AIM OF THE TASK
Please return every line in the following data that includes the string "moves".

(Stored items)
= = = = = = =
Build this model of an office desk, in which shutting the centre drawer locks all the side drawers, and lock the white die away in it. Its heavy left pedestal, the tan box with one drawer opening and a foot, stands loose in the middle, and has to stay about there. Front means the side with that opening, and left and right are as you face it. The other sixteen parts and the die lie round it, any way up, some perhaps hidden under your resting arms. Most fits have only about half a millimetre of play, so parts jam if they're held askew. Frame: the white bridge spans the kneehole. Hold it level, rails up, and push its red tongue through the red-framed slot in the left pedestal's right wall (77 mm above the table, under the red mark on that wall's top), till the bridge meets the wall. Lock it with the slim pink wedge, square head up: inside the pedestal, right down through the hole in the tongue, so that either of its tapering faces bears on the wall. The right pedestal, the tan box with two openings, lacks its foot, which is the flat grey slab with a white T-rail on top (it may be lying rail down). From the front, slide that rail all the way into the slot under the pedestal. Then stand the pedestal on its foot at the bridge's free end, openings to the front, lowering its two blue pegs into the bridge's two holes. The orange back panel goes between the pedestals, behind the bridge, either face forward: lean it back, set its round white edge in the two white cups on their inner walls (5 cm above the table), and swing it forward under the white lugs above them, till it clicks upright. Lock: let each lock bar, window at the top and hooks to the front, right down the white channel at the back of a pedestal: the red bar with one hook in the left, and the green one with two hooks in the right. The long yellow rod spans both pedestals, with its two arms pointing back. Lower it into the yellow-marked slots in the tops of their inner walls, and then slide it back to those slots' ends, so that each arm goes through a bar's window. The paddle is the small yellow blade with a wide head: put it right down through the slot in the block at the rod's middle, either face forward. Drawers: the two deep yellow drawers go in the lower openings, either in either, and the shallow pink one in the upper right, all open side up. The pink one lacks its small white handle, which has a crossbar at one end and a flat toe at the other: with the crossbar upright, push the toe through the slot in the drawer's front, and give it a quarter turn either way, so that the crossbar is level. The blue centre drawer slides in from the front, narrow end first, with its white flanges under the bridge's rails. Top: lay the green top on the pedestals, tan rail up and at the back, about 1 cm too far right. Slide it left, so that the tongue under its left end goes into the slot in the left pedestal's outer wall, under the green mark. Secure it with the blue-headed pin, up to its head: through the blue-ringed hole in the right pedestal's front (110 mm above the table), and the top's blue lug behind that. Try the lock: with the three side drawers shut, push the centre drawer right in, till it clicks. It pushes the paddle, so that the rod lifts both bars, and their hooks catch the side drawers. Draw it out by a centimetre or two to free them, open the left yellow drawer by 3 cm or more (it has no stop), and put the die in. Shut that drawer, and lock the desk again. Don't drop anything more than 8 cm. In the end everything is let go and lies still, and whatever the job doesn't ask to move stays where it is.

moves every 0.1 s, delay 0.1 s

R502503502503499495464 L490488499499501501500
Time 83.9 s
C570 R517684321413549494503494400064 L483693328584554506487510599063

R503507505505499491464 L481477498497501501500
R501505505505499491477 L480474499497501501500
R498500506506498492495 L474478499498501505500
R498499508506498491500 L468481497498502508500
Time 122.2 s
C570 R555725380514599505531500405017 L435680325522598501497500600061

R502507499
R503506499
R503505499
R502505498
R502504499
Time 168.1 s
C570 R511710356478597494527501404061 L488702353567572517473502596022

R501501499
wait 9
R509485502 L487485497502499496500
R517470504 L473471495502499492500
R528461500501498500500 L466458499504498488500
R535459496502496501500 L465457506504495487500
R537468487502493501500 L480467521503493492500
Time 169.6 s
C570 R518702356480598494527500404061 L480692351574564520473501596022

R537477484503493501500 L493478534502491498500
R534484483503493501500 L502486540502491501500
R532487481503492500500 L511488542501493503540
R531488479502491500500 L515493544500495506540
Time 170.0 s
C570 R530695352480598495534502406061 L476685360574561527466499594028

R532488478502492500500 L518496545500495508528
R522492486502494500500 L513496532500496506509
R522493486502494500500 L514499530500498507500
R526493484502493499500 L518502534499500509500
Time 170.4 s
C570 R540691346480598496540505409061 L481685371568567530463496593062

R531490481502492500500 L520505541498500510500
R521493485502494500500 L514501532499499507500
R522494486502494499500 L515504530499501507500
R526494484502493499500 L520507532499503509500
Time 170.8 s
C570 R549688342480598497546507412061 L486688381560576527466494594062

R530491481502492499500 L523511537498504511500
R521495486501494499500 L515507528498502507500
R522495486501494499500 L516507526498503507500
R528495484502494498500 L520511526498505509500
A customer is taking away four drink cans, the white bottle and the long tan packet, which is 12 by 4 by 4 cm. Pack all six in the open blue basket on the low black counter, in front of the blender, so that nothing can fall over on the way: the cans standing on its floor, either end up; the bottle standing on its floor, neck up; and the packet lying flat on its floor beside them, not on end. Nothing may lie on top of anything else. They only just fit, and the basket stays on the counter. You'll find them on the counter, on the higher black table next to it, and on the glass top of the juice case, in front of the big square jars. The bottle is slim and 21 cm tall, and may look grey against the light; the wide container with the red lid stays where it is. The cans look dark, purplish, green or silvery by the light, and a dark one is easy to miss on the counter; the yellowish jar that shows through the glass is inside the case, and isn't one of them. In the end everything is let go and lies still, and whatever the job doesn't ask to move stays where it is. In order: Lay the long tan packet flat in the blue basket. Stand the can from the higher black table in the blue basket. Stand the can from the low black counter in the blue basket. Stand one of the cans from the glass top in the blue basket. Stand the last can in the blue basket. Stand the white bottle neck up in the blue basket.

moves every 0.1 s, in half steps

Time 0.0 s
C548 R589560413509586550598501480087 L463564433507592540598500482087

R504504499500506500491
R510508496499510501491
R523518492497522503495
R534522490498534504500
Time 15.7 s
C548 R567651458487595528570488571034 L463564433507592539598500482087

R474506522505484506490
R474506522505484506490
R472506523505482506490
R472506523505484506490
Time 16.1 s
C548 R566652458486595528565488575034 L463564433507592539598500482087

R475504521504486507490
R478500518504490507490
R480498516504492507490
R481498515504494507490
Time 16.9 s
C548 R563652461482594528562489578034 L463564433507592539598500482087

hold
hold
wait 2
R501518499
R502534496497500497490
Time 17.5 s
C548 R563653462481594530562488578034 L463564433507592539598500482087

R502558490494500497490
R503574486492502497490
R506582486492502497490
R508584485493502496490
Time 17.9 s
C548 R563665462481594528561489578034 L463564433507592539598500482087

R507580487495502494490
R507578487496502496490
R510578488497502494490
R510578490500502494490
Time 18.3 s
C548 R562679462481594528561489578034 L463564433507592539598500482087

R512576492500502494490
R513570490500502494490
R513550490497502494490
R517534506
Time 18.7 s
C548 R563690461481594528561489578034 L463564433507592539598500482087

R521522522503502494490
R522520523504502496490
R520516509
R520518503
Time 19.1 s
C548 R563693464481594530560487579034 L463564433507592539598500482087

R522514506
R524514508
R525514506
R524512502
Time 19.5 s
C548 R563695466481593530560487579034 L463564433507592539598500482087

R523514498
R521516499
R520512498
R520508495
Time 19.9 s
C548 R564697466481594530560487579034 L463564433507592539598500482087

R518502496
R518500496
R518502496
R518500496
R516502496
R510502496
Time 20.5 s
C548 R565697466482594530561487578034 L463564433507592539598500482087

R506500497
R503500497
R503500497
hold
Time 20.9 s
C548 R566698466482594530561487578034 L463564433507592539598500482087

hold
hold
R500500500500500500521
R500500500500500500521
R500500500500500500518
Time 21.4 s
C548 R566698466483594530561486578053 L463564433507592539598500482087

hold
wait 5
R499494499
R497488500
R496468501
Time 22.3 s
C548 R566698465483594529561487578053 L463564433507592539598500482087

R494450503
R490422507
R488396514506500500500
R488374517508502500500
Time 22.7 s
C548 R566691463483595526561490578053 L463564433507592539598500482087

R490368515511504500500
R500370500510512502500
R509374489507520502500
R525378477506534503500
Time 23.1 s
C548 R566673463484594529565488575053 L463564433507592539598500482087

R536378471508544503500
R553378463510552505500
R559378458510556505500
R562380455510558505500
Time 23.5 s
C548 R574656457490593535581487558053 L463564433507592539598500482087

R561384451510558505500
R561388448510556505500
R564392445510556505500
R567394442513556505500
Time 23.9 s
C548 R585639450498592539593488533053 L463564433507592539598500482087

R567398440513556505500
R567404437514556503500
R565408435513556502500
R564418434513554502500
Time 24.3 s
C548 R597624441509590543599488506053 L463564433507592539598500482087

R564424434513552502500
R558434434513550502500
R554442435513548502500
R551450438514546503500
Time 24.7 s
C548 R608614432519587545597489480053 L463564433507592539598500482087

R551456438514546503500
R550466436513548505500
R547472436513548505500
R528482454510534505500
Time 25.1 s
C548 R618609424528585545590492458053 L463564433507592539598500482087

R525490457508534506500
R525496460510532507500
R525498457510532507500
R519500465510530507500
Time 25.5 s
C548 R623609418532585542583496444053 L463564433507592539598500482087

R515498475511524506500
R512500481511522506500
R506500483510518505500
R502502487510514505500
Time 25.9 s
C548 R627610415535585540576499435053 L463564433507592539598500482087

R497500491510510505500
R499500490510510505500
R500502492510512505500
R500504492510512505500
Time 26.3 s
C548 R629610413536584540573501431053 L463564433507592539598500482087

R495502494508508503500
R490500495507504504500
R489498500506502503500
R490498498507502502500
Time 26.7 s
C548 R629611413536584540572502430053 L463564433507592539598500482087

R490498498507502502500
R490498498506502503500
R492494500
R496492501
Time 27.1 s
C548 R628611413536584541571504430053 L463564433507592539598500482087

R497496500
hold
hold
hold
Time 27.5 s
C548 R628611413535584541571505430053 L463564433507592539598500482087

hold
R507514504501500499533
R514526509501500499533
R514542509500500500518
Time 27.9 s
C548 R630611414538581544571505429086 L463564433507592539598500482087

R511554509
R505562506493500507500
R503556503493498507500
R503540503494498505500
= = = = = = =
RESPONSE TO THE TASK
moves every 0.1 s, delay 0.1 s
moves every 0.1 s, in half steps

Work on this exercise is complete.